Milanda Panha adlı kitaptan: Kral Bilge Nagasena’ya seslenmiş: “Ustam kimsin, adını söyler misin?” “Bana Nagasena diyorlar. Ama bu yalnızca bir ad, adlandırmaktan, belirtmekten başka şeye yaramayan, bir deyim, bir sözcük, içinde bir kimlik, bir benlik yok. Bir ad, bir lakap, bir işaret, yalın bir sözden başka bir şey değil. Kral inanmaz ve sorular sorar. “Nagasena bu saçlar mıdır?” “Hayır büyük kral” … “Duygu ve coşkular mıdır Nagasena?” “Hayır büyük kral” Nagasena kraldan arabayı tanımlamasını ister. “Tekerlek, dingil, ok, sandık ve kollar bir arada olunca arabadan söz edilir.
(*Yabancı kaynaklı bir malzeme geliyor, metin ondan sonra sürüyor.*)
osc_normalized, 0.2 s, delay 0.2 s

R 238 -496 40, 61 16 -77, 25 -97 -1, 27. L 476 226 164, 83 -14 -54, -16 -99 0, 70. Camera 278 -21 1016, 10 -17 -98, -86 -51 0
Araba yalnızca bir ad, adlandırmaktan, belirtmekten başka bir işe yaramayan bir deyimden başka bir şey değil.” “Evet kralım. Benim de saçlarım, derim, … ad ve bedenim, duygularım, algılarım, geçmiş eylemlerimle biçim almış karakter özelliklerim, ayırt edici bilincim bir araya gelince Nagasena adı veriliyor. Ama kimlik, benlik söz konusu olunca burada öyle bir şey yok. Nasıl arabanın beş bölümü bir araya gelince araba diyorlarsa, beş katışmaç bir araya gelince de bir kimden bir den bir özneden söz ediliyor.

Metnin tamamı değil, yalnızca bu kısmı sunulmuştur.